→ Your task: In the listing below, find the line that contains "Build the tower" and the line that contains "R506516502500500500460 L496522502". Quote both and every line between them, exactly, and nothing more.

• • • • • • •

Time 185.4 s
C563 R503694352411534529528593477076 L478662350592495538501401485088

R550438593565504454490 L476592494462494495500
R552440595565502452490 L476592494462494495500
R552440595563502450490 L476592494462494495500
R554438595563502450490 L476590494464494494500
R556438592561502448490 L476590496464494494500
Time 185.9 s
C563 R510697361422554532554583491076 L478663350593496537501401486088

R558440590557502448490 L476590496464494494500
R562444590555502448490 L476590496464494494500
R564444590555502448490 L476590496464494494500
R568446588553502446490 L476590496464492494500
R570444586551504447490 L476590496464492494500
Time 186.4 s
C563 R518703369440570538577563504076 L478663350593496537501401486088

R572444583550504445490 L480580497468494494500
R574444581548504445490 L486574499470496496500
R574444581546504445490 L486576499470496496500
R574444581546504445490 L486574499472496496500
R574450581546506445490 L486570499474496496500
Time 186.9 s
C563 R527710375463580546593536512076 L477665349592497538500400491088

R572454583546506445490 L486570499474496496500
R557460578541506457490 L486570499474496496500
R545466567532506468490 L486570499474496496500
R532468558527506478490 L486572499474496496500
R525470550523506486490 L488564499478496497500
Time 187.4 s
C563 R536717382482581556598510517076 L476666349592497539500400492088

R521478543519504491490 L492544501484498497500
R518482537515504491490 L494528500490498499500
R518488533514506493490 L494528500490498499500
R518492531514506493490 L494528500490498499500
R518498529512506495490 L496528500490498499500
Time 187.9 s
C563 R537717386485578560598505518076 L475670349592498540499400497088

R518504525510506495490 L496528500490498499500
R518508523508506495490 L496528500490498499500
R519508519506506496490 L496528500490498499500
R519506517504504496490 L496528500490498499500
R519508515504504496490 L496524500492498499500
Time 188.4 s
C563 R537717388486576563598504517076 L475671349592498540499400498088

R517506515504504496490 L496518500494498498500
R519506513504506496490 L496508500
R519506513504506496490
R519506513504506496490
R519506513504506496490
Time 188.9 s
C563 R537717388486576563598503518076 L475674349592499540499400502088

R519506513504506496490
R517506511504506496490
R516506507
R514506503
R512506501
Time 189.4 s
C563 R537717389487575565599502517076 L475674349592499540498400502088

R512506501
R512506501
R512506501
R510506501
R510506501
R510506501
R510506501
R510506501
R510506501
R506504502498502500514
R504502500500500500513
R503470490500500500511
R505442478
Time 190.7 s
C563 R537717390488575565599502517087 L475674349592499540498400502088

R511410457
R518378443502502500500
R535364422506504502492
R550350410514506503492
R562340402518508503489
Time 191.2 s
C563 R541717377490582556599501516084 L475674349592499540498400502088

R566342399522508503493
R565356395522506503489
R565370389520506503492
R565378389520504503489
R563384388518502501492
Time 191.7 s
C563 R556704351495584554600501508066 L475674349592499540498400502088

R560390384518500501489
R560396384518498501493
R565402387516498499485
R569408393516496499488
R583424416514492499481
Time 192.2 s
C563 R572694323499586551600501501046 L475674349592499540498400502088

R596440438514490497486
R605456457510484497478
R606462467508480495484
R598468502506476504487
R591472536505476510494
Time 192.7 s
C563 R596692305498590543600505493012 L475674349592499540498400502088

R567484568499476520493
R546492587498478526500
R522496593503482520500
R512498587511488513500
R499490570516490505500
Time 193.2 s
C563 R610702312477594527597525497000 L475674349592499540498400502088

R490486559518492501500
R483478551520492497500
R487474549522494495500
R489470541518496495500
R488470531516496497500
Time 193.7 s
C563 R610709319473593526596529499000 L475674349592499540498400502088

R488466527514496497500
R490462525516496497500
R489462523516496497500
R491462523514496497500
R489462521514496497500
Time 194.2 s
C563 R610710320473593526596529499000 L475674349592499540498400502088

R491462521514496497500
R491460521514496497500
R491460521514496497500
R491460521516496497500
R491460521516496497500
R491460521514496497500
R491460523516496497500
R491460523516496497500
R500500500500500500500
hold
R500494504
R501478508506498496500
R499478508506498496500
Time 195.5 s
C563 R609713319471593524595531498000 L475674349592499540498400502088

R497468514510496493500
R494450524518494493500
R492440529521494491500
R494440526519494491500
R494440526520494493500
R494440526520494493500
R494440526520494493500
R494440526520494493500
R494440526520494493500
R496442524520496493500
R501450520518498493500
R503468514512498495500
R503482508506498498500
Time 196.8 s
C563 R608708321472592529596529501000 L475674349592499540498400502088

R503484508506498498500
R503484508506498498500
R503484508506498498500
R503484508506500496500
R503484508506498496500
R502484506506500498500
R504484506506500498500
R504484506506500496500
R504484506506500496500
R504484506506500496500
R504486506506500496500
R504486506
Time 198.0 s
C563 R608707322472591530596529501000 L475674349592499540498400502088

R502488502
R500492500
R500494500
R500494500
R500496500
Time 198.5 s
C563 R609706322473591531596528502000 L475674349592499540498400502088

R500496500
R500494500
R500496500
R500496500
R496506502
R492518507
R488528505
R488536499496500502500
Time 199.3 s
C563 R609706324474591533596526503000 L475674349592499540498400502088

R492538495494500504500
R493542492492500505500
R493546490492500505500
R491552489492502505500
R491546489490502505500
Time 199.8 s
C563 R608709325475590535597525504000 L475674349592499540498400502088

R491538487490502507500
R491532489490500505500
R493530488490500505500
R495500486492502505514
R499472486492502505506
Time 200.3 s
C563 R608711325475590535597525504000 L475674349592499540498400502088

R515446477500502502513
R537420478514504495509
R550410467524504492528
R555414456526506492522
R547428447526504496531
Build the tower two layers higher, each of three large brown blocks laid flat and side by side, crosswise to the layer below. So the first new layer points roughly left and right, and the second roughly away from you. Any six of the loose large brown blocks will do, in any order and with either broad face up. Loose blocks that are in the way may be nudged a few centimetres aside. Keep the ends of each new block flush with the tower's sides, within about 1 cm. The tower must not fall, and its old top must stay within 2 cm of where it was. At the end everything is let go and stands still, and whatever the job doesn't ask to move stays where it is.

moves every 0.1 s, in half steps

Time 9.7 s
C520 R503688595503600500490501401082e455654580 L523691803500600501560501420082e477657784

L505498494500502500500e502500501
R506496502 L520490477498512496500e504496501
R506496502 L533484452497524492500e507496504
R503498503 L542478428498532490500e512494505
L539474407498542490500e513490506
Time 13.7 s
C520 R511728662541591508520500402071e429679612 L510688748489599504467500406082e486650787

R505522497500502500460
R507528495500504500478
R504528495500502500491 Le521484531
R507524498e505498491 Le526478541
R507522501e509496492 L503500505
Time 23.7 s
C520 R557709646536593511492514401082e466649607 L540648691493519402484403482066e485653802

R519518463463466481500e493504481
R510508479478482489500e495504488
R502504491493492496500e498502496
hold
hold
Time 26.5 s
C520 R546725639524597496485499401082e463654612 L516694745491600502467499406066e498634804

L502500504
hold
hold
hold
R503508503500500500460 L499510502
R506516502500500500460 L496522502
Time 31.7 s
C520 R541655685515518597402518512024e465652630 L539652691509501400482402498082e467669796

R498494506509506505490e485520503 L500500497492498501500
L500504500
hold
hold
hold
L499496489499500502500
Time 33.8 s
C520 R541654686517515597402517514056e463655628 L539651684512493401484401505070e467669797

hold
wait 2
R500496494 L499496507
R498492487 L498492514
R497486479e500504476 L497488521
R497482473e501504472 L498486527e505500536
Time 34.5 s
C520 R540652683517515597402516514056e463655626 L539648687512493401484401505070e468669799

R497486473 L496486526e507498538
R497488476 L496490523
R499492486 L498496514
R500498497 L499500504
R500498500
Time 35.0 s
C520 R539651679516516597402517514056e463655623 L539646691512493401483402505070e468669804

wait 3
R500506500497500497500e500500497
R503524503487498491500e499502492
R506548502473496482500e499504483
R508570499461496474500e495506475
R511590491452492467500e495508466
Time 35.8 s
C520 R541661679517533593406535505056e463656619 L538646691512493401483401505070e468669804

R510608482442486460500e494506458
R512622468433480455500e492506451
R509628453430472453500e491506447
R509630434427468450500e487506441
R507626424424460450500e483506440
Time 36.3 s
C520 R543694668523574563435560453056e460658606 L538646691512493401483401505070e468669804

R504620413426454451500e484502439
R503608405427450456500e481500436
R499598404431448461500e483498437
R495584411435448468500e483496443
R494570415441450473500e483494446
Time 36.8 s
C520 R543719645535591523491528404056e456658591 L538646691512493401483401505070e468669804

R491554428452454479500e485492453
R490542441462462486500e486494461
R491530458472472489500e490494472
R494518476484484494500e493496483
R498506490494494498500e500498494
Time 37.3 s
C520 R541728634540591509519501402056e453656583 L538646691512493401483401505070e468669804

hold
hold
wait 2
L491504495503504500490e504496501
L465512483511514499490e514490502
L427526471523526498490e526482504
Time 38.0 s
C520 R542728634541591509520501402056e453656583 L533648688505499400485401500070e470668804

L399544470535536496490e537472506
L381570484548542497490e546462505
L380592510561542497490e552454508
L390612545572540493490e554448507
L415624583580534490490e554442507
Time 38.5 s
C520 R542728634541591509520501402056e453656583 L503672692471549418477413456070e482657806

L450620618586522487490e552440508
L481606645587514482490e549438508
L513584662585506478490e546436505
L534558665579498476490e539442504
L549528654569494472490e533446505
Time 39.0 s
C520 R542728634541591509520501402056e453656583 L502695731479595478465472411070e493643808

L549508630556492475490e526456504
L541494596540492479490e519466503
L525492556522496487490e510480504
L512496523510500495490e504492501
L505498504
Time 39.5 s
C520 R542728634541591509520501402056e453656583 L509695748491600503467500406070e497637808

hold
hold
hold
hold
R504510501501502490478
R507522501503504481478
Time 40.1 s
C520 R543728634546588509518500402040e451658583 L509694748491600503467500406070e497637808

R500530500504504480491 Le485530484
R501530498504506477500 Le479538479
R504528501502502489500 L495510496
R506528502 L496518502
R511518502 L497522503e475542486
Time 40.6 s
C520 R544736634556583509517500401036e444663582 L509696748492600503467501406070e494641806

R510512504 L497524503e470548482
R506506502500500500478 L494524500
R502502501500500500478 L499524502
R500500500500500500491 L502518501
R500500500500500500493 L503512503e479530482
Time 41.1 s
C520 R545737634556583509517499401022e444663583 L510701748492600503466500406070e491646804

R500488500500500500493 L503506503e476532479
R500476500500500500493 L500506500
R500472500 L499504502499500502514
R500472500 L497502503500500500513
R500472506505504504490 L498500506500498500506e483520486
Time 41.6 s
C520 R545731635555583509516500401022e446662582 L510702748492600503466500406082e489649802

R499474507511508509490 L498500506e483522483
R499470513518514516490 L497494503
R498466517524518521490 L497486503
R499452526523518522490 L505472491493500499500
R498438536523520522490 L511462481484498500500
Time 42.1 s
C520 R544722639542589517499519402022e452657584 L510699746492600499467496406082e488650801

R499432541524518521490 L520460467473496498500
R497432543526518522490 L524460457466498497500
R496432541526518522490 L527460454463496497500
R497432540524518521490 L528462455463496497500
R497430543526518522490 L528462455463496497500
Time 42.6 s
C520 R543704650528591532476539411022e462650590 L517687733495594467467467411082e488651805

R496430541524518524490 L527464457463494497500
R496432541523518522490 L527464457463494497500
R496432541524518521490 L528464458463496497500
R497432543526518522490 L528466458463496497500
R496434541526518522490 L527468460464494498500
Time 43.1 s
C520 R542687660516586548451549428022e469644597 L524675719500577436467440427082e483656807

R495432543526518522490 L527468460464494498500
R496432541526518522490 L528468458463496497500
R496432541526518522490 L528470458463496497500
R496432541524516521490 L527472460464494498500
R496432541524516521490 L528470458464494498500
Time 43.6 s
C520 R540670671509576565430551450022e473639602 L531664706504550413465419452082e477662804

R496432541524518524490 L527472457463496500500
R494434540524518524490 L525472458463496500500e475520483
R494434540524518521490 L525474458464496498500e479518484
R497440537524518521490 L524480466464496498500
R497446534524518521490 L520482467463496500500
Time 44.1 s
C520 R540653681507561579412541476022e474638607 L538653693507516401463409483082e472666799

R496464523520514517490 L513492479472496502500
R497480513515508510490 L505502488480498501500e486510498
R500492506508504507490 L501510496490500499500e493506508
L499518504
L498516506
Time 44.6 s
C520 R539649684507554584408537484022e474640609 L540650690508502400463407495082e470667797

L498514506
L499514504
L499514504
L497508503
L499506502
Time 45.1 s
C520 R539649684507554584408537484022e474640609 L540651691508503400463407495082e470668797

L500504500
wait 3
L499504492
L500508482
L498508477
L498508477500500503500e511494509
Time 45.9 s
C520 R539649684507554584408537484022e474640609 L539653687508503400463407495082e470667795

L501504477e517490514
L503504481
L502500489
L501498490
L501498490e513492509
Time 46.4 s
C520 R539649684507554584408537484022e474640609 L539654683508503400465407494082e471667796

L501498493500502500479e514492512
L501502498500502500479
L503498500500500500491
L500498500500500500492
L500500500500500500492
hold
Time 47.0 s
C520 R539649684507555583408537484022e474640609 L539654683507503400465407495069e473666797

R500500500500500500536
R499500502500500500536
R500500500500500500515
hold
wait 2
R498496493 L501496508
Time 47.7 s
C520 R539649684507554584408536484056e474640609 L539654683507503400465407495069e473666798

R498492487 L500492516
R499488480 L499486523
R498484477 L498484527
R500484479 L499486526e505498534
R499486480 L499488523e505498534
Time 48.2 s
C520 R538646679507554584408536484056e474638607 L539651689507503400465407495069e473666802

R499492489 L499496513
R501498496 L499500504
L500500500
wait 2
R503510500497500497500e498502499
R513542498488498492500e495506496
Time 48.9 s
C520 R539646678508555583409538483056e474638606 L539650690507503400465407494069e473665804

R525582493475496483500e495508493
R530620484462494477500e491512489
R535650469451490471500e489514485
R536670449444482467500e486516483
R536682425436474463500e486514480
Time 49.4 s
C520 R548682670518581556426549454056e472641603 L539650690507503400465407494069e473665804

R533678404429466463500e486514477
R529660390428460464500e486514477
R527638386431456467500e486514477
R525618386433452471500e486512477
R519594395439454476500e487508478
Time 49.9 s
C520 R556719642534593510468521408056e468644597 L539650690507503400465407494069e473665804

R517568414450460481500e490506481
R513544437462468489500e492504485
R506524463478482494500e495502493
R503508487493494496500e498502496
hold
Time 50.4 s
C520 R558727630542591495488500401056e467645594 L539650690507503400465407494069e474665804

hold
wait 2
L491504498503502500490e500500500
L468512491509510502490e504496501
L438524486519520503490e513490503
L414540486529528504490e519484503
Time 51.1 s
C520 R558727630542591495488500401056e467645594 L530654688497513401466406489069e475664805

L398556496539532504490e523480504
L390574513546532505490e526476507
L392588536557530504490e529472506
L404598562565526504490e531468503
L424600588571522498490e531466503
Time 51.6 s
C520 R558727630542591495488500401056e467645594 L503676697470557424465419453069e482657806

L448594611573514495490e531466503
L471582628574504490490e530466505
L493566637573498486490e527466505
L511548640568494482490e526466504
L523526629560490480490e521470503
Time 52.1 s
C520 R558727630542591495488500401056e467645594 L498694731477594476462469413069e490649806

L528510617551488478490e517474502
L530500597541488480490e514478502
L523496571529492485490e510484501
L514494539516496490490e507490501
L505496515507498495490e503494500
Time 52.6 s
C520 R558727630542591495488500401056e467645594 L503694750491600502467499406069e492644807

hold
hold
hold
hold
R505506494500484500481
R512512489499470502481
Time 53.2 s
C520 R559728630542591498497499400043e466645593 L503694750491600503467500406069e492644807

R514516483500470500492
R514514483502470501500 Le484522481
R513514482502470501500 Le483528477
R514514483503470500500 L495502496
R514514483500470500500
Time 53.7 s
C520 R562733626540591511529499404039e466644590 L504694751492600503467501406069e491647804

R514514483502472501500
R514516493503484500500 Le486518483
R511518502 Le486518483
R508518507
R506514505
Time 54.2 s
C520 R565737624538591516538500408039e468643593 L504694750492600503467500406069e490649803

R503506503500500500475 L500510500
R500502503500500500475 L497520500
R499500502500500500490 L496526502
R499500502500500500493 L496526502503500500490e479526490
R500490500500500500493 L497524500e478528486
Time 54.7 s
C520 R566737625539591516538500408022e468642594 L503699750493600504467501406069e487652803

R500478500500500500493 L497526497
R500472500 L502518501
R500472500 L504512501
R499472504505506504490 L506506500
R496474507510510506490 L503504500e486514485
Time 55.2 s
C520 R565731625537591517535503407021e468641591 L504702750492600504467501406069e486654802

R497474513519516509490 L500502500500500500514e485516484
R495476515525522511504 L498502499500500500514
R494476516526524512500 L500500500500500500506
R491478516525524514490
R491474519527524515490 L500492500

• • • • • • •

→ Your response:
Build the tower two layers higher, each of three large brown blocks laid flat and side by side, crosswise to the layer below. So the first new layer points roughly left and right, and the second roughly away from you. Any six of the loose large brown blocks will do, in any order and with either broad face up. Loose blocks that are in the way may be nudged a few centimetres aside. Keep the ends of each new block flush with the tower's sides, within about 1 cm. The tower must not fall, and its old top must stay within 2 cm of where it was. At the end everything is let go and stands still, and whatever the job doesn't ask to move stays where it is.

moves every 0.1 s, in half steps

Time 9.7 s
C520 R503688595503600500490501401082e455654580 L523691803500600501560501420082e477657784

L505498494500502500500e502500501
R506496502 L520490477498512496500e504496501
R506496502 L533484452497524492500e507496504
R503498503 L542478428498532490500e512494505
L539474407498542490500e513490506
Time 13.7 s
C520 R511728662541591508520500402071e429679612 L510688748489599504467500406082e486650787

R505522497500502500460
R507528495500504500478
R504528495500502500491 Le521484531
R507524498e505498491 Le526478541
R507522501e509496492 L503500505
Time 23.7 s
C520 R557709646536593511492514401082e466649607 L540648691493519402484403482066e485653802

R519518463463466481500e493504481
R510508479478482489500e495504488
R502504491493492496500e498502496
hold
hold
Time 26.5 s
C520 R546725639524597496485499401082e463654612 L516694745491600502467499406066e498634804

L502500504
hold
hold
hold
R503508503500500500460 L499510502
R506516502500500500460 L496522502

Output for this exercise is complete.